Monday, July 27, 2009

THE NEGLECTED ART OF LISTENING

In his 1970 landmark book Future Shock, Alvin Toffler described life in the coming 21st century with such depressing terms as the concept of transience, the throwaway society, the hurry-up welcome and the economics of impermanence. He predicted that change itself would become the greatest challenge to the personal sense of well-being on which most of us base that thing we call happiness. With this in mind, it’s not hard to explain why many of us take refuge in objects, rituals, old photo albums, and places . . . especially places, that become touchstones with our past while reassuring us that not everything has to change in the twinkling of a mega-byte.
Part of my personal love affair with much of rural and coastal New England, lies in the perception that there, change is not quite as rampant, nor as discordant as elsewhere; there I can walk on wide board floors laid three centuries ago, and kneel in lovingly-kept cemeteries where Revolutionary war veterans sleep beside sea captains whose billowing sails plied still-uncharted oceans; where stone walls were laid by the great, great, great, great grandfathers of those who still tend them, and even the white picket fences are mended and painted by the legatees of a present generation who have walked on the moon.
Even within this setting, I weep inwardly to see old barns surrendering to gravity, and paving machines burying the history of road-builders long dead. And so I cherish most those outposts of continuity which remain outside the heavy hand of change. I especially love to walk beside the flowing waters of Furnace Brook, which passes by our annual destination site on the ancient graded dirt road whose name is eponymous with that of the waterway. First, a little history.
Vermont is not about counties, although it has fourteen of those. Vermont is all about towns, and it has 237 of those (plus 9 cities and 4 gores). The town of Chittenden is one of the largest in land area, and has a very long pioneer history.
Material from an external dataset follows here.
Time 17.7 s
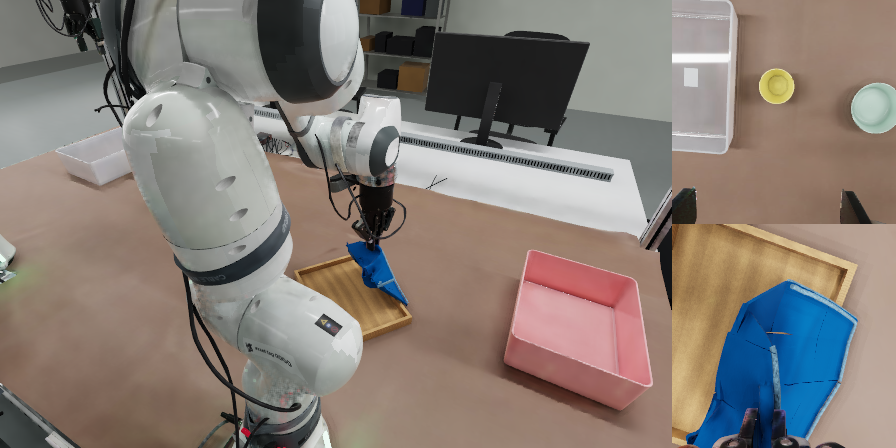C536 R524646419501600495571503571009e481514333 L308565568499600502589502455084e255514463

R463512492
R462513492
Even before the Civil War, (and certainly during it), the region’s dense forests, plentiful water sources, and limestone and manganese deposits fed the iron foundries of an era when cannons and equipment fostered a family of industries. The forging of iron spawned a need for charcoal, and charcoal furnaces and kilns grew up close to the very resources which enriched an otherwise agricultural area. The famous Pittsford Furnace gave identity to the brook I love and the road which parallels it.
For nearly forty years, I have sought the peace and solace found along Furnace Brook at the end of each annual sojourn. Even if our arrival is in the dark of night or in the course of a rain shower, it is usually no more than minutes before I have changed shoes, donned a wind breaker if necessary, snagged my favorite walking stick, and left Toffler’s world behind me. With this groundwork having been laid, perhaps it will be easier to understand the thoughts provoked by the simple experience which prompts this column.
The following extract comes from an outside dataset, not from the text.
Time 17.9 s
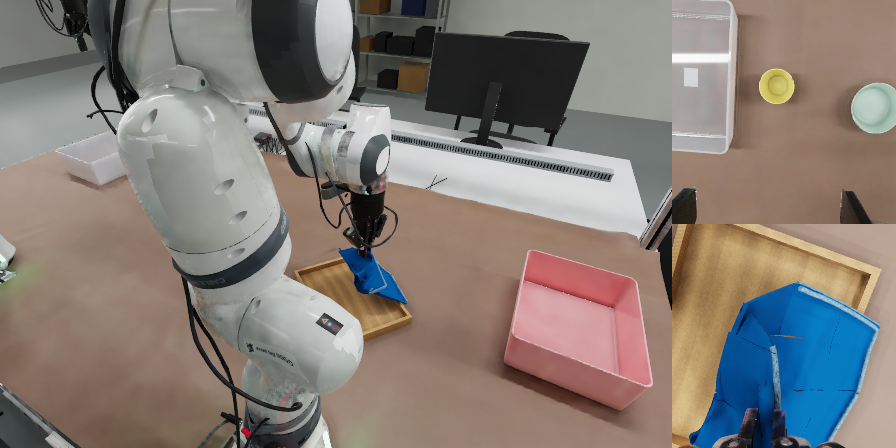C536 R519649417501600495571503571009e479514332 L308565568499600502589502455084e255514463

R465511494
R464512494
It was early on a cool October morning, the air still a pearly white from the last of the night’s dew fall, the beckoning autumn-tinged foliage draping the empty road ahead of me as I strolled upstream. A lone jogger came into view, approaching from the opposite direction at a steady but relaxed pace, both arms swinging rhythmically at her side. As she got closer I noted the wires leading from one jacket pocket to the ear phones plugged securely into both ears. “Beethoven, Bach or Bluegrass” I wondered as we silently passed each other. Only a slight wave of one hand indicated that my presence registered. “Dedicated runner”, I thought. Allowing for the fact that I knew nothing about her motivations, I allowed myself the indulgence of wondering at how much she was missing. And so I began to listen intently as I built a mental list. Furnace Brook itself dominated the aural scale as it passed over rocky rills, lengthy riffles, occasional rapids, and long stretches muffled by a few extra meters of distance from the road. The Doppler effect of a varying geography changed the rhythm and decibel level by the moment, from a mesmeric murmur to a crashing exclamation point, diminished by the intrusion of a small bridge it passed under, and reawakened by a stone weir which once empowered a long-ago mill race.
There were other sounds, just as much a part of the morning: a white throat sparrow called its hear sweet Canada, Canada, Canada pronouncement from the top of a lightning-struck spruce, far above the humble chickadees which sprinted from branch to branch right overhead amid their always-cheerful chatter. Pausing to admire a grove of new maples, I heard the bleat of a lamb farther downstream somewhere, as well as the complaining raucousness of eastern blue jays. A red squirrel announced his noisy presence while surveying the riches of this year’s beechnut harvest. Bending to examine the exquisite symmetry of a thistle bloom, my ears registered the hum of honey bees exploring its pollen potential against the complaining of crows holding a convention in a nearby pasture. From deep in the surrounding hardwood forest, I caught the glissading song of a hermit thrush, perhaps my favorite of all back-country sounds, its notes capable of resurrecting an endless procession of boyhood memories.
Many other notes were added to my early-morning musical collage: The crowing of somebody’s rooster, the distant clatter of a chainsaw starting up; the cry of a red tail hawk high up on one hilltop, and the common-day contribution of a barking farm dog, and a screen door being slammed.
Often today, when at home or afield, I picture the stranger and her ear plugs, and I think about the neglected art of listening.